When the processing of one odl controller which is trying to cleanup the operds node is delayed, then we end up client node missing in oper topology.
Just to understand it better, i believe you are talking about race condition across the cluster node, where once node disconnect, all the controller attempts to delete the node from data store, but meanwhile switch connects back to the controllers and the node that is added by that controller get deleted by other controller because it's still processing the entity ownership notification to cleanup the data store.
[Suneelu] This race is exactly what I am talking about.
This will generate unnecessary node removed notification to all the consumer applications, even if connection flap happened for one controller node and that can cause executing of lot of reconciliation login in the consumer application (e.f netvirt).
I believe cleanup only happen when we see that the controller that receive disconnect see that there is only one manager or the EOS says that respective Entity don't have owner. Timeout across cluster is going to be ticking bomb, it can cause the same issue in at any time.
You can't take that assumption, because if switch is connected to even one controller and it gets disconnect from it, all the controller nodes will get following notifications
(1) Latest owner ( wasOwner=true, hasOwner=false, isOwner=false)
) Second Controller ( wasOwner=false, hasOwner=false, isOwner=false)
(3) Third Controler ( wasOwner=false, hasOwner=false, isOwner=false)
With the assumption that all the controller are up, it's probably easy to determine that the controller that gets notification with wasOwner=true is the owner and it should delete the node, but you can't take that assumption, because that won't hold in case that owner controller get killed. So if you will write this logic, other two controller won't cleanup the data store and even thought switch is not connected to any controller, you will see that node is still present in the data store.
It won't, for the reason i mentioned above.
Any approach that you implement should handle these scenarios
Now this race condition is happening because existing clustering service can not guarantee the EOS notification delivery at the same time across the cluster nodes. In my opinion, to address this issue properly for the production level deployment, we need to implement following
[Suneelu] Totally agree.
If somehow eos gives a notification with info like this ( wasOwner=false, hasOwner=false, isOwner=false, original-owner=[timedout|crashed|released])
Then the other controllers can detect that owner controller crashed and can cleanup the node from oper datastore.
Basically the reason for eos change.
I noticed that such a reason field is not present in the newly introduced cluster singleton service also.
(1) Implement connection flap damping mechanism at the library level. A simple exponential decay mechanism that is used in IP link flapping can be used here. Tricky part here is how you determine that the connection flap is happening for same OVS, specially when you are behind the NAT system. To make it deterministic you will have to look at the iid that is coming from that OVS to determine which switch connection is flapping.
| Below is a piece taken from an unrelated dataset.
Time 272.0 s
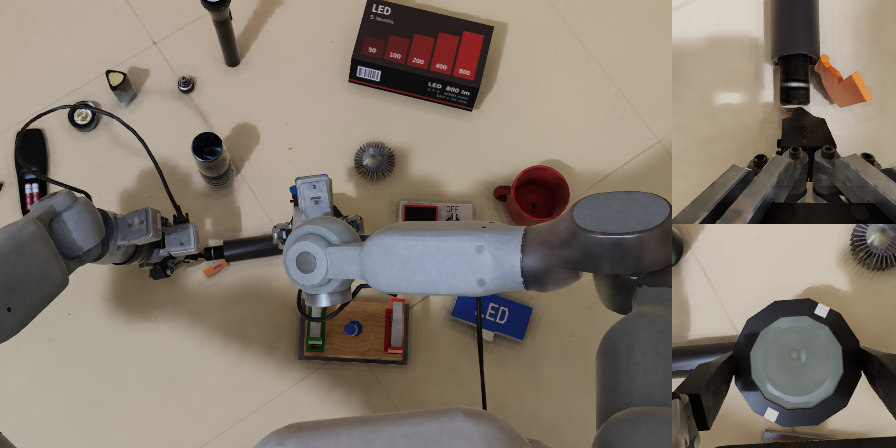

You can expose various configuration parameter to the user, so that they can configure it according to their environment.
(2) When switch connect to all the controllers, you can still hit the same scenario if connection flap happens, so i would suggest to let all the controller write the node information to the data store. Given that writing connection details to the data store is not very frequent operation, cost of writing it 3 times will be negligible per switch. Also it will keep the solution simple.
(3) Attach a temporary data store listener specifically for the node that controller is writing to the data store. If that listener receives a notification of node delete, then you can write the node again to the data store if plugin see that local node is still connected to the switch. This approach will help you with the scenarios where your switch is connected to only controller.
I my opinion, (2) + (3) should work for all the scenario that i mentioned above and are more deterministic. But when it comes to scale, it's good to put a preventive mechanism as well at the lower layer (option 1) so that you can avoid any unnecessary data writes during warm up time by supressing these connection flap at library level.
[Suneelu] Agree with option 3 , not so sure about option 2 where all the controllers will try to write to the device (that may bring in more races I feel)